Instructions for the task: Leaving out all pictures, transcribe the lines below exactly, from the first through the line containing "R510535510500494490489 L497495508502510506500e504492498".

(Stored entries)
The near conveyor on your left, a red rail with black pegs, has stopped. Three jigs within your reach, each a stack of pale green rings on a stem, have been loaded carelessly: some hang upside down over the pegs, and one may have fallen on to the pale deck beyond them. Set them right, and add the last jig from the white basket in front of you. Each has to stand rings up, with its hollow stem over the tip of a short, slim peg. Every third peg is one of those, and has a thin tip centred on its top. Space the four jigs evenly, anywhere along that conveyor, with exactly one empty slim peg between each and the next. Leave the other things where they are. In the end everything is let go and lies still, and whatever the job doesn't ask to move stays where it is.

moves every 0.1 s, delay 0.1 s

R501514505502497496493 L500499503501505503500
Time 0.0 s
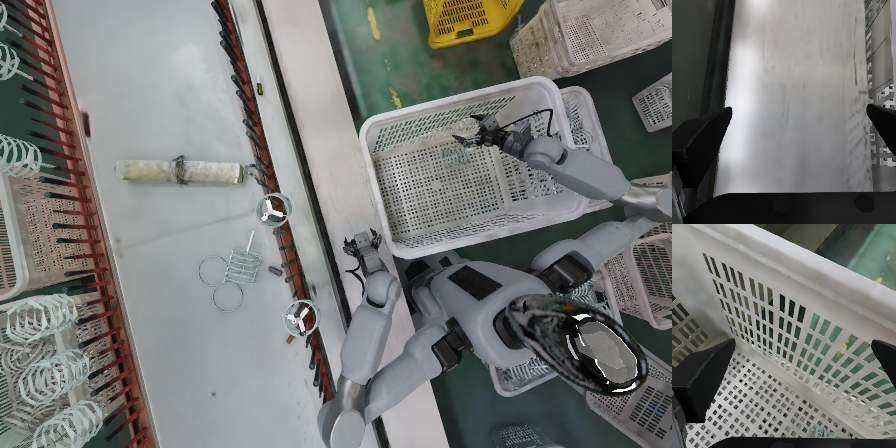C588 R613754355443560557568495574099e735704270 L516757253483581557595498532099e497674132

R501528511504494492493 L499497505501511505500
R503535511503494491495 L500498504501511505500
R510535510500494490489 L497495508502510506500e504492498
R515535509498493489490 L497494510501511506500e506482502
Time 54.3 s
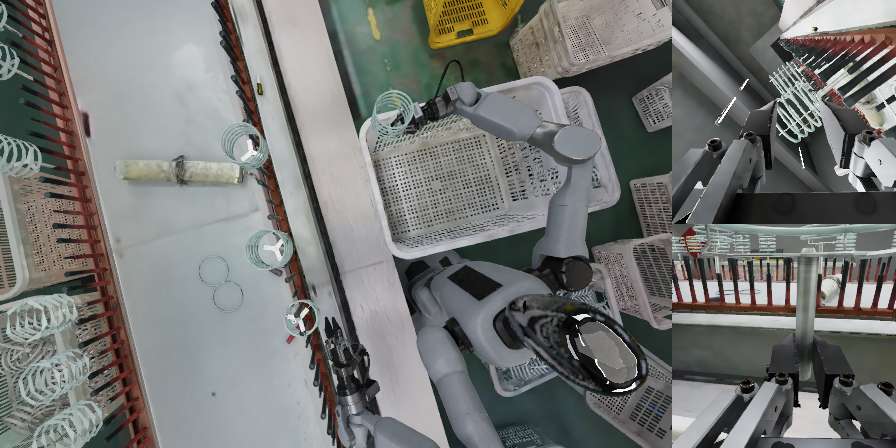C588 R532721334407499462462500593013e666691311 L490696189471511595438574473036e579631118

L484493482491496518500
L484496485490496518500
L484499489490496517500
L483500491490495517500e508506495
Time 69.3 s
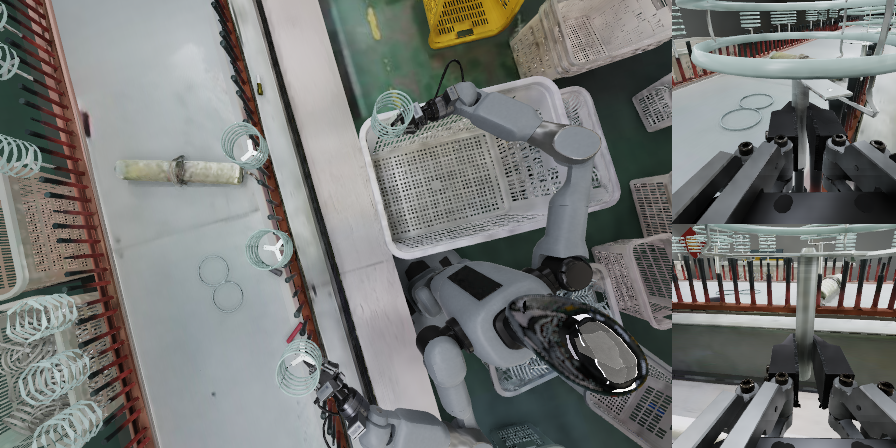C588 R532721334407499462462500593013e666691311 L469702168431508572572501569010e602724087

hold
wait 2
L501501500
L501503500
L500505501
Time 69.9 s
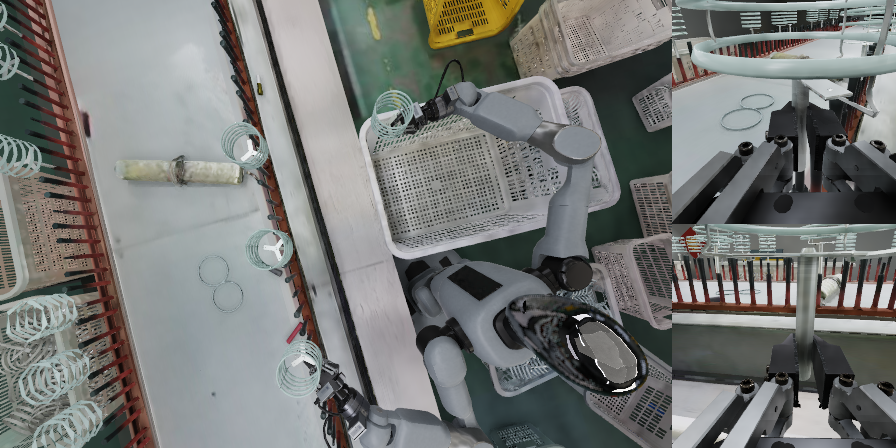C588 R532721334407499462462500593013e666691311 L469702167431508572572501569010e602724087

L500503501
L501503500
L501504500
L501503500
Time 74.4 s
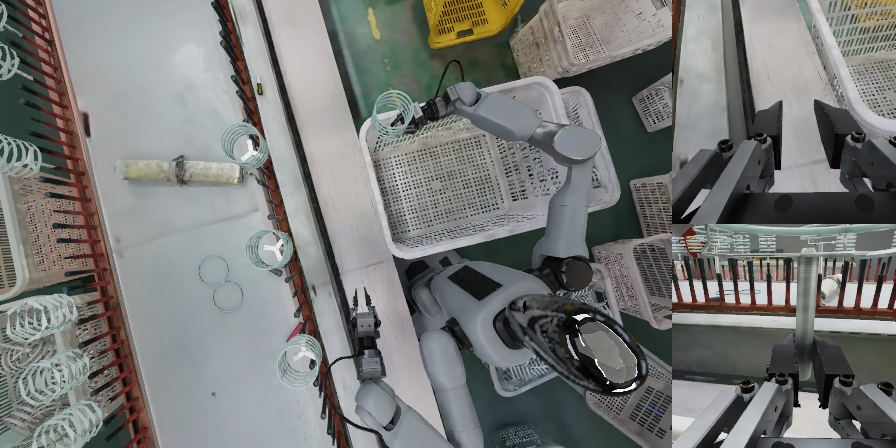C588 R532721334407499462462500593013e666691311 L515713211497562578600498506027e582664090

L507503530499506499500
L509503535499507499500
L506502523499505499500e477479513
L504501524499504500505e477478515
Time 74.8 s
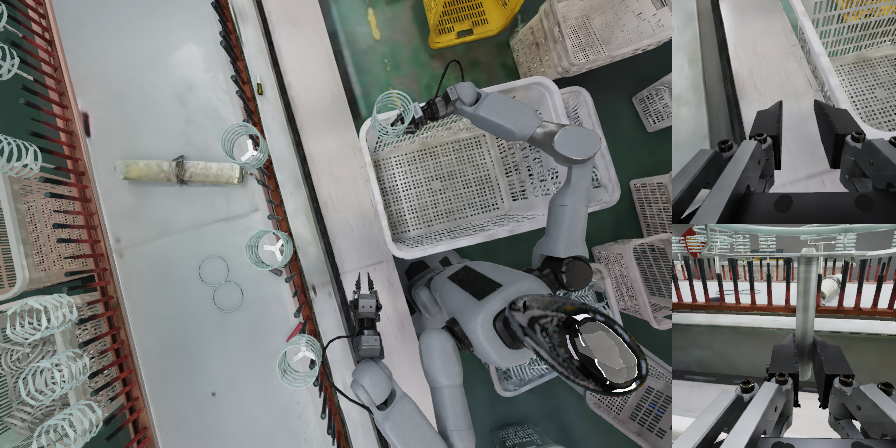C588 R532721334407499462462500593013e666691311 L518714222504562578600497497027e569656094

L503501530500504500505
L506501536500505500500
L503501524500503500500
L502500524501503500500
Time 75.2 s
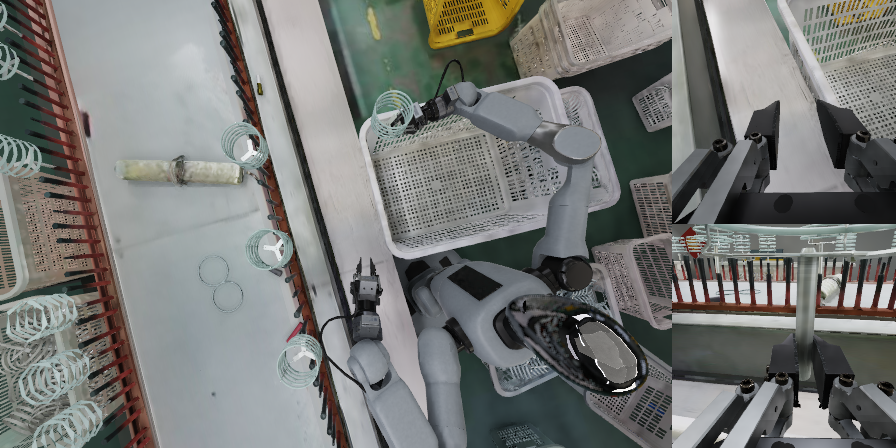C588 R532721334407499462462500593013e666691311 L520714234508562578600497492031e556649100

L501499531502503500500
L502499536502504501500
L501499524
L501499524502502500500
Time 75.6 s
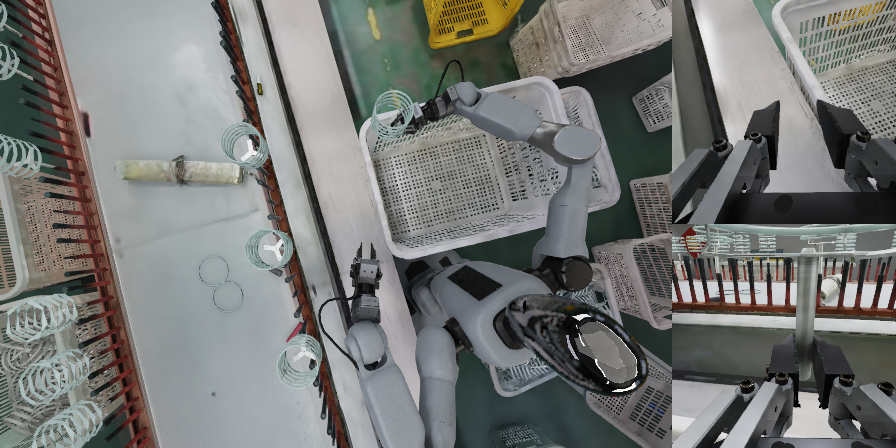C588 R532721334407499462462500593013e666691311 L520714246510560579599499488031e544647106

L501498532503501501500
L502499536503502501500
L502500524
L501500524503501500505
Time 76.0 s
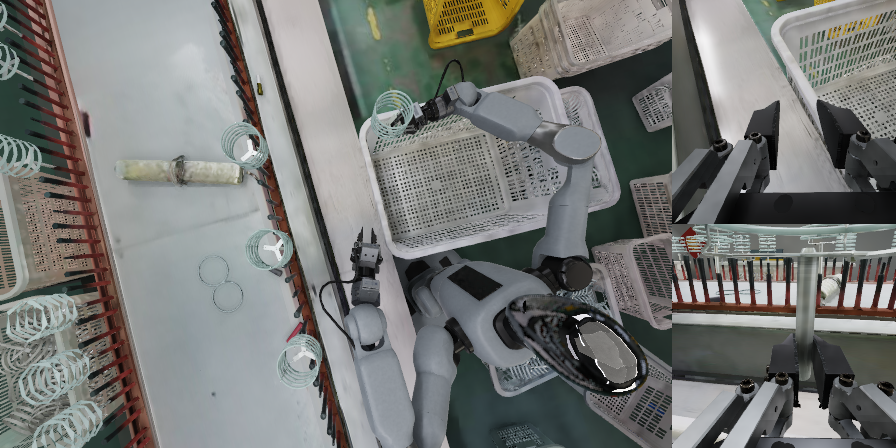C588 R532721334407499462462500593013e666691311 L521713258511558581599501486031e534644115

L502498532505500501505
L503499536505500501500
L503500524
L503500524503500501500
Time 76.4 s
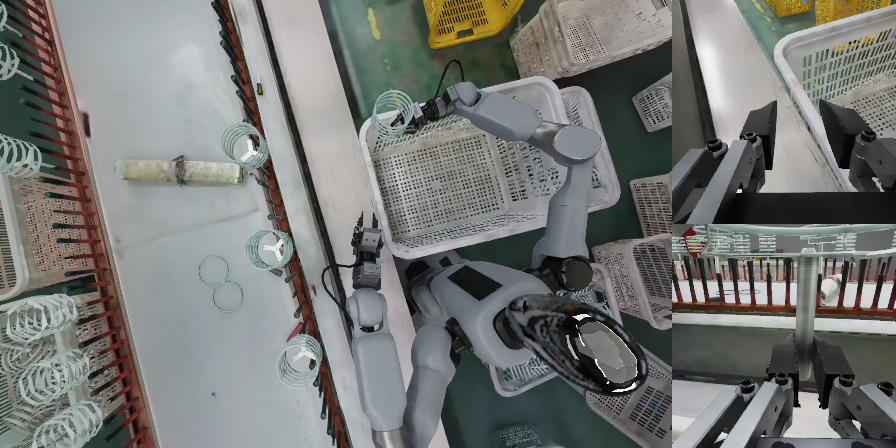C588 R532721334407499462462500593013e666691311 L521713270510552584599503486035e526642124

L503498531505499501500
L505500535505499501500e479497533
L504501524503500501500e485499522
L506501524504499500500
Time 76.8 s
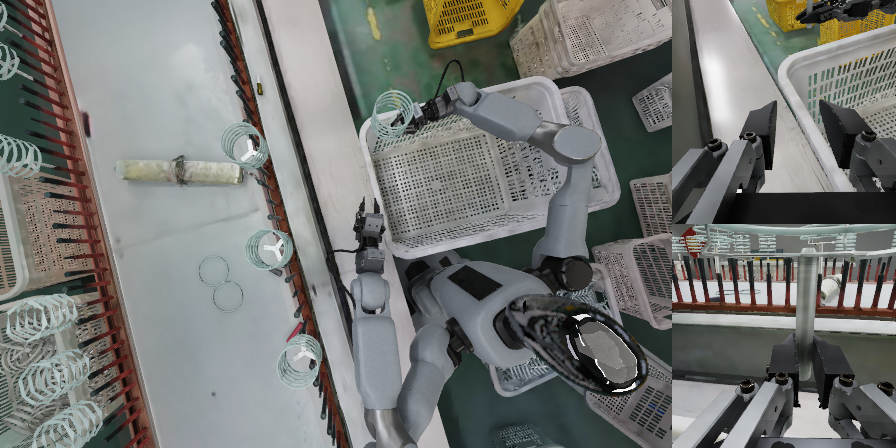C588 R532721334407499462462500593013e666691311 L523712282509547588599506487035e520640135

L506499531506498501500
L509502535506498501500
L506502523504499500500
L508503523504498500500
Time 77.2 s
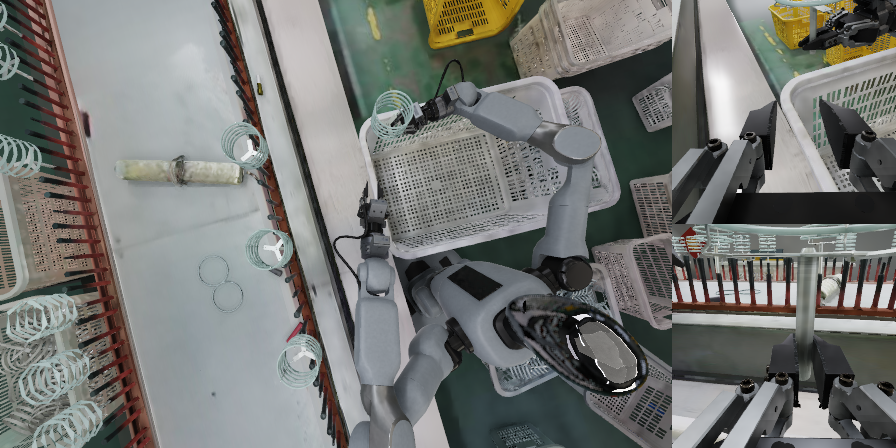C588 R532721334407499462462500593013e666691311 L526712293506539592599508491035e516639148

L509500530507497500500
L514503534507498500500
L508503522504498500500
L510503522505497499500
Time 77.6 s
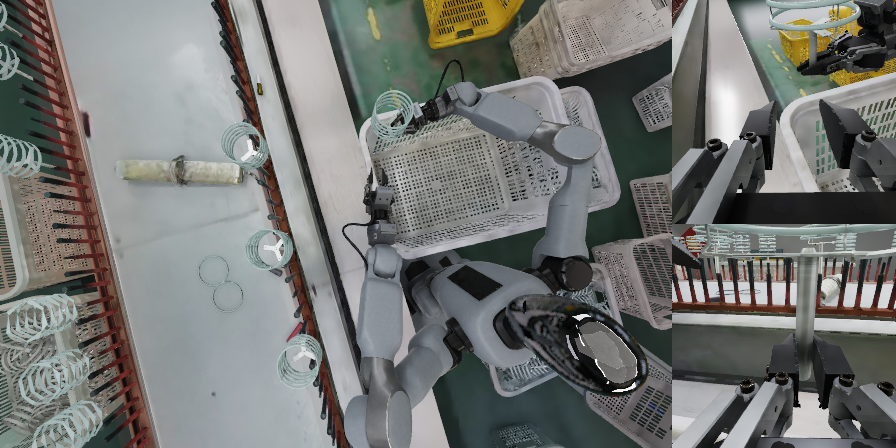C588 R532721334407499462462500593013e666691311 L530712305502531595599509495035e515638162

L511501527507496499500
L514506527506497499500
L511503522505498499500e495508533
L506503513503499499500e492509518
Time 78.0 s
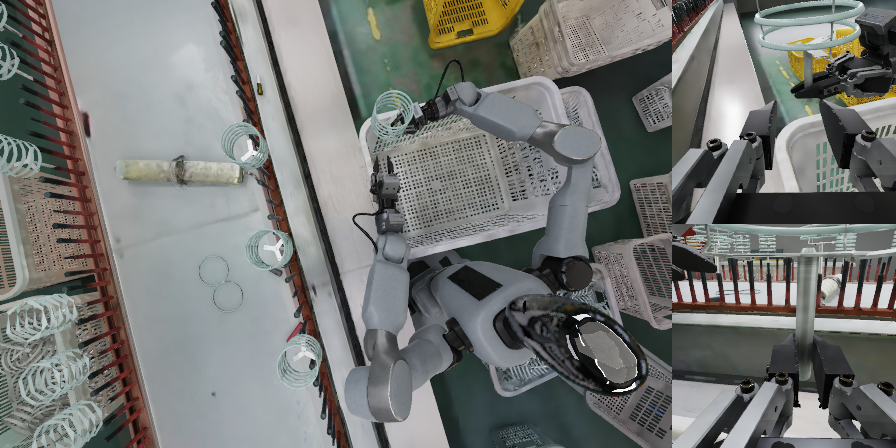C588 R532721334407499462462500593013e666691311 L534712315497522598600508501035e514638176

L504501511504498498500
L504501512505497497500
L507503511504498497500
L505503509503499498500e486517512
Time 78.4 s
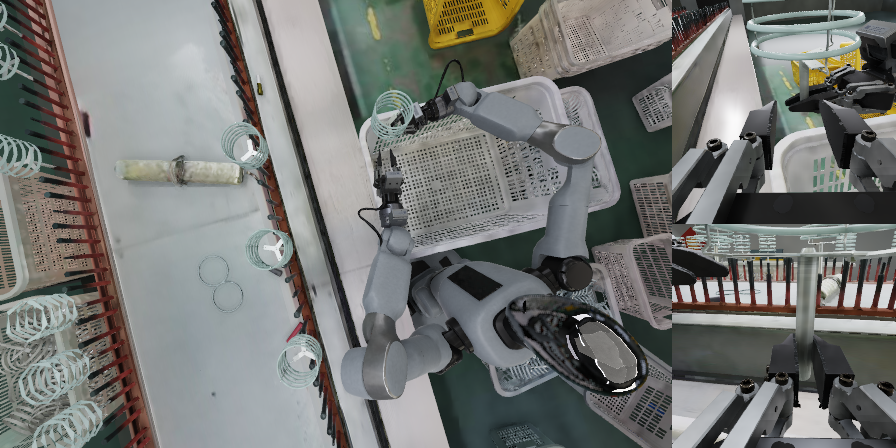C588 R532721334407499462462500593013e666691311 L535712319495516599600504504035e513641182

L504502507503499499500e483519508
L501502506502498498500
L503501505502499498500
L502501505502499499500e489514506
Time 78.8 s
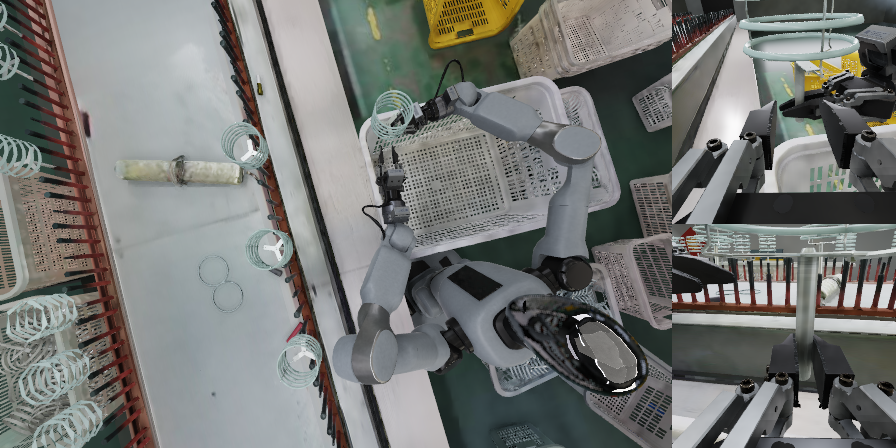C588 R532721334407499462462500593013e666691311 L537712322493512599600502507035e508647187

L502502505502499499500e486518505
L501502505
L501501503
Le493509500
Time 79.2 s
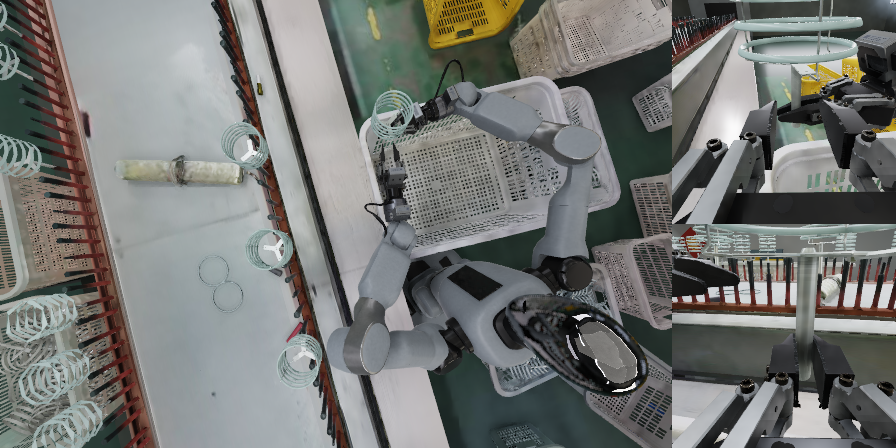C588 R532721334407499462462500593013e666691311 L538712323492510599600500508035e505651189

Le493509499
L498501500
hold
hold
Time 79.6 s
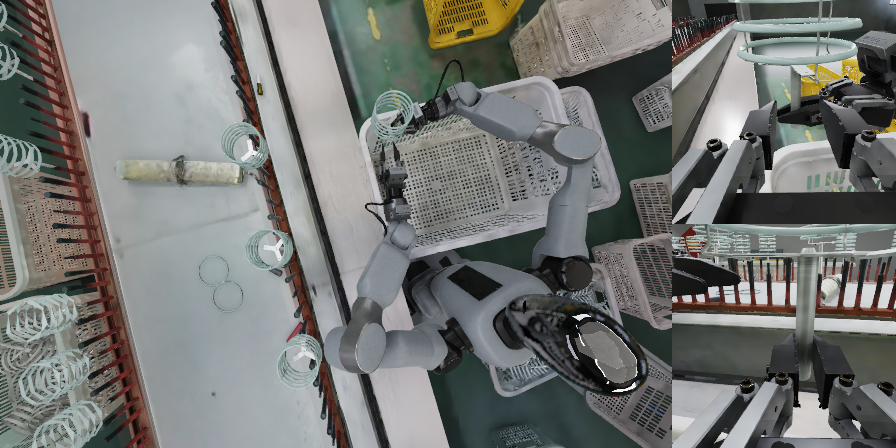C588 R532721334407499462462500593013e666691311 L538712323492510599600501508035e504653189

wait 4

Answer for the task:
The near conveyor on your left, a red rail with black pegs, has stopped. Three jigs within your reach, each a stack of pale green rings on a stem, have been loaded carelessly: some hang upside down over the pegs, and one may have fallen on to the pale deck beyond them. Set them right, and add the last jig from the white basket in front of you. Each has to stand rings up, with its hollow stem over the tip of a short, slim peg. Every third peg is one of those, and has a thin tip centred on its top. Space the four jigs evenly, anywhere along that conveyor, with exactly one empty slim peg between each and the next. Leave the other things where they are. In the end everything is let go and lies still, and whatever the job doesn't ask to move stays where it is.

moves every 0.1 s, delay 0.1 s

R501514505502497496493 L500499503501505503500
Time 0.0 s
C588 R613754355443560557568495574099e735704270 L516757253483581557595498532099e497674132

R501528511504494492493 L499497505501511505500
R503535511503494491495 L500498504501511505500
R510535510500494490489 L497495508502510506500e504492498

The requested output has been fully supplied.